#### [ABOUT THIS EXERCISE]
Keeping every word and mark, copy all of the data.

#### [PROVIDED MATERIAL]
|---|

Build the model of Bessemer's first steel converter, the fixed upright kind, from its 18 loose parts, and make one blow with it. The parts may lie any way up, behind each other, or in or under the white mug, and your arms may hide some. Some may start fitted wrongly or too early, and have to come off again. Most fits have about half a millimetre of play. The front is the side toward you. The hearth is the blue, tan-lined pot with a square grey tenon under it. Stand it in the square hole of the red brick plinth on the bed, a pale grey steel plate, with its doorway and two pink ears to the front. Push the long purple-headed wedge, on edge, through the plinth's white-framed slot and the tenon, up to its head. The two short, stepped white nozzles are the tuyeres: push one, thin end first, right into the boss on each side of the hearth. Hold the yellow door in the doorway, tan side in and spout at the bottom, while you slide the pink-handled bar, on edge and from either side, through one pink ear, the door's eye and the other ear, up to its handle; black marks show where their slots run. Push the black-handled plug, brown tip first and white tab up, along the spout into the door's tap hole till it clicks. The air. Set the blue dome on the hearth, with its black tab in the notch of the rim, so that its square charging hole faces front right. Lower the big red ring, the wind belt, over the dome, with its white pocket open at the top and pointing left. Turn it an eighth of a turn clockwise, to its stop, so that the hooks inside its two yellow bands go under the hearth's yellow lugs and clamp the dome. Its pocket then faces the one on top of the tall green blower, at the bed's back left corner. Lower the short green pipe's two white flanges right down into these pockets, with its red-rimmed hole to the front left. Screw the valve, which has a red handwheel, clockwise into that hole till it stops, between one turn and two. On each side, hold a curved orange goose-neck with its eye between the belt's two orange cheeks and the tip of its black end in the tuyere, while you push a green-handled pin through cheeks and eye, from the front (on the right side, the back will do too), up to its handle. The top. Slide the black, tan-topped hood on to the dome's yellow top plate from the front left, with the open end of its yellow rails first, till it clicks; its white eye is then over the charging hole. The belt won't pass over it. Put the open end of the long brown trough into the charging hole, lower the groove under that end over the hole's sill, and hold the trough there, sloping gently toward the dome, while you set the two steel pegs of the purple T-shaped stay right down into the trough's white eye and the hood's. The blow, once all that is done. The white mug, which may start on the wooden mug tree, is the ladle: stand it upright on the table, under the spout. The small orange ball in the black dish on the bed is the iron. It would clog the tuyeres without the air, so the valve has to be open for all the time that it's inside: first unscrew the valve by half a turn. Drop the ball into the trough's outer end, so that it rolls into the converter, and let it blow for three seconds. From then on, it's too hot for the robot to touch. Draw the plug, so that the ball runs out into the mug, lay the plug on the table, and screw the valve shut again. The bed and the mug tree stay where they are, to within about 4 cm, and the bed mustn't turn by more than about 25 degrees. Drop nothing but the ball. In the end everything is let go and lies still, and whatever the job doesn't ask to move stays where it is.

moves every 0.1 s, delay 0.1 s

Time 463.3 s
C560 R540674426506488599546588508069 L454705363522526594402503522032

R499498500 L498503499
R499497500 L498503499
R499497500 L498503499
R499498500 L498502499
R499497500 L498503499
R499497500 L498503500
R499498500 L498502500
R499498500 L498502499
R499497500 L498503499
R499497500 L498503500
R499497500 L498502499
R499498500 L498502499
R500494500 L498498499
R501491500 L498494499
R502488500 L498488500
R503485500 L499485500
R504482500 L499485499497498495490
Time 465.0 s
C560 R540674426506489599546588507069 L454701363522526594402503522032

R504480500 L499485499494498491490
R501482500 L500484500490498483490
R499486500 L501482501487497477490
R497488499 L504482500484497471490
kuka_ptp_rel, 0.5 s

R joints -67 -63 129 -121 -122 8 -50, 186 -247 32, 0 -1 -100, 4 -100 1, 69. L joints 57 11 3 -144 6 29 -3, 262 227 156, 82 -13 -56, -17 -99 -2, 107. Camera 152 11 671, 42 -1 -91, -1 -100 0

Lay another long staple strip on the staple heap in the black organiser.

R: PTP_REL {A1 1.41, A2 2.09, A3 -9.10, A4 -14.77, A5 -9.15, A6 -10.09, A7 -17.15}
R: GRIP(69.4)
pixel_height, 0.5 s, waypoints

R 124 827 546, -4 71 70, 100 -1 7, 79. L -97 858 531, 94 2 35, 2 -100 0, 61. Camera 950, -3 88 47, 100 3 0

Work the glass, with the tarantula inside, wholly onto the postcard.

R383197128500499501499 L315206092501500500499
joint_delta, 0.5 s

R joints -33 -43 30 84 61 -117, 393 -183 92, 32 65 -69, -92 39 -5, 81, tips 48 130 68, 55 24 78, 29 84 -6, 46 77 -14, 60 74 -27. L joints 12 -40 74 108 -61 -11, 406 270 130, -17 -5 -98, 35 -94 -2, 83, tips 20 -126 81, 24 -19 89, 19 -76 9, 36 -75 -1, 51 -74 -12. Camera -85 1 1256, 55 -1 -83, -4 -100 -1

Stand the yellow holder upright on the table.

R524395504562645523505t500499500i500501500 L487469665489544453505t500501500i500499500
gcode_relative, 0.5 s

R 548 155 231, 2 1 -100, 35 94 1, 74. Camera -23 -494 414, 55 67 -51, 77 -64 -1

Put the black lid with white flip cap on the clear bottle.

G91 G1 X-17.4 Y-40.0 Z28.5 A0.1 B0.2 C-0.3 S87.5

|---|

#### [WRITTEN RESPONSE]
Build the model of Bessemer's first steel converter, the fixed upright kind, from its 18 loose parts, and make one blow with it. The parts may lie any way up, behind each other, or in or under the white mug, and your arms may hide some. Some may start fitted wrongly or too early, and have to come off again. Most fits have about half a millimetre of play. The front is the side toward you. The hearth is the blue, tan-lined pot with a square grey tenon under it. Stand it in the square hole of the red brick plinth on the bed, a pale grey steel plate, with its doorway and two pink ears to the front. Push the long purple-headed wedge, on edge, through the plinth's white-framed slot and the tenon, up to its head. The two short, stepped white nozzles are the tuyeres: push one, thin end first, right into the boss on each side of the hearth. Hold the yellow door in the doorway, tan side in and spout at the bottom, while you slide the pink-handled bar, on edge and from either side, through one pink ear, the door's eye and the other ear, up to its handle; black marks show where their slots run. Push the black-handled plug, brown tip first and white tab up, along the spout into the door's tap hole till it clicks. The air. Set the blue dome on the hearth, with its black tab in the notch of the rim, so that its square charging hole faces front right. Lower the big red ring, the wind belt, over the dome, with its white pocket open at the top and pointing left. Turn it an eighth of a turn clockwise, to its stop, so that the hooks inside its two yellow bands go under the hearth's yellow lugs and clamp the dome. Its pocket then faces the one on top of the tall green blower, at the bed's back left corner. Lower the short green pipe's two white flanges right down into these pockets, with its red-rimmed hole to the front left. Screw the valve, which has a red handwheel, clockwise into that hole till it stops, between one turn and two. On each side, hold a curved orange goose-neck with its eye between the belt's two orange cheeks and the tip of its black end in the tuyere, while you push a green-handled pin through cheeks and eye, from the front (on the right side, the back will do too), up to its handle. The top. Slide the black, tan-topped hood on to the dome's yellow top plate from the front left, with the open end of its yellow rails first, till it clicks; its white eye is then over the charging hole. The belt won't pass over it. Put the open end of the long brown trough into the charging hole, lower the groove under that end over the hole's sill, and hold the trough there, sloping gently toward the dome, while you set the two steel pegs of the purple T-shaped stay right down into the trough's white eye and the hood's. The blow, once all that is done. The white mug, which may start on the wooden mug tree, is the ladle: stand it upright on the table, under the spout. The small orange ball in the black dish on the bed is the iron. It would clog the tuyeres without the air, so the valve has to be open for all the time that it's inside: first unscrew the valve by half a turn. Drop the ball into the trough's outer end, so that it rolls into the converter, and let it blow for three seconds. From then on, it's too hot for the robot to touch. Draw the plug, so that the ball runs out into the mug, lay the plug on the table, and screw the valve shut again. The bed and the mug tree stay where they are, to within about 4 cm, and the bed mustn't turn by more than about 25 degrees. Drop nothing but the ball. In the end everything is let go and lies still, and whatever the job doesn't ask to move stays where it is.

moves every 0.1 s, delay 0.1 s

Time 463.3 s
C560 R540674426506488599546588508069 L454705363522526594402503522032

R499498500 L498503499
R499497500 L498503499
R499497500 L498503499
R499498500 L498502499
R499497500 L498503499
R499497500 L498503500
R499498500 L498502500
R499498500 L498502499
R499497500 L498503499
R499497500 L498503500
R499497500 L498502499
R499498500 L498502499
R500494500 L498498499
R501491500 L498494499
R502488500 L498488500
R503485500 L499485500
R504482500 L499485499497498495490
Time 465.0 s
C560 R540674426506489599546588507069 L454701363522526594402503522032

R504480500 L499485499494498491490
R501482500 L500484500490498483490
R499486500 L501482501487497477490
R497488499 L504482500484497471490
kuka_ptp_rel, 0.5 s

R joints -67 -63 129 -121 -122 8 -50, 186 -247 32, 0 -1 -100, 4 -100 1, 69. L joints 57 11 3 -144 6 29 -3, 262 227 156, 82 -13 -56, -17 -99 -2, 107. Camera 152 11 671, 42 -1 -91, -1 -100 0

Lay another long staple strip on the staple heap in the black organiser.

R: PTP_REL {A1 1.41, A2 2.09, A3 -9.10, A4 -14.77, A5 -9.15, A6 -10.09, A7 -17.15}
R: GRIP(69.4)
pixel_height, 0.5 s, waypoints

R 124 827 546, -4 71 70, 100 -1 7, 79. L -97 858 531, 94 2 35, 2 -100 0, 61. Camera 950, -3 88 47, 100 3 0

Work the glass, with the tarantula inside, wholly onto the postcard.

R383197128500499501499 L315206092501500500499
joint_delta, 0.5 s

R joints -33 -43 30 84 61 -117, 393 -183 92, 32 65 -69, -92 39 -5, 81, tips 48 130 68, 55 24 78, 29 84 -6, 46 77 -14, 60 74 -27. L joints 12 -40 74 108 -61 -11, 406 270 130, -17 -5 -98, 35 -94 -2, 83, tips 20 -126 81, 24 -19 89, 19 -76 9, 36 -75 -1, 51 -74 -12. Camera -85 1 1256, 55 -1 -83, -4 -100 -1

Stand the yellow holder upright on the table.

R524395504562645523505t500499500i500501500 L487469665489544453505t500501500i500499500
gcode_relative, 0.5 s

R 548 155 231, 2 1 -100, 35 94 1, 74. Camera -23 -494 414, 55 67 -51, 77 -64 -1

Put the black lid with white flip cap on the clear bottle.

G91 G1 X-17.4 Y-40.0 Z28.5 A0.1 B0.2 C-0.3 S87.5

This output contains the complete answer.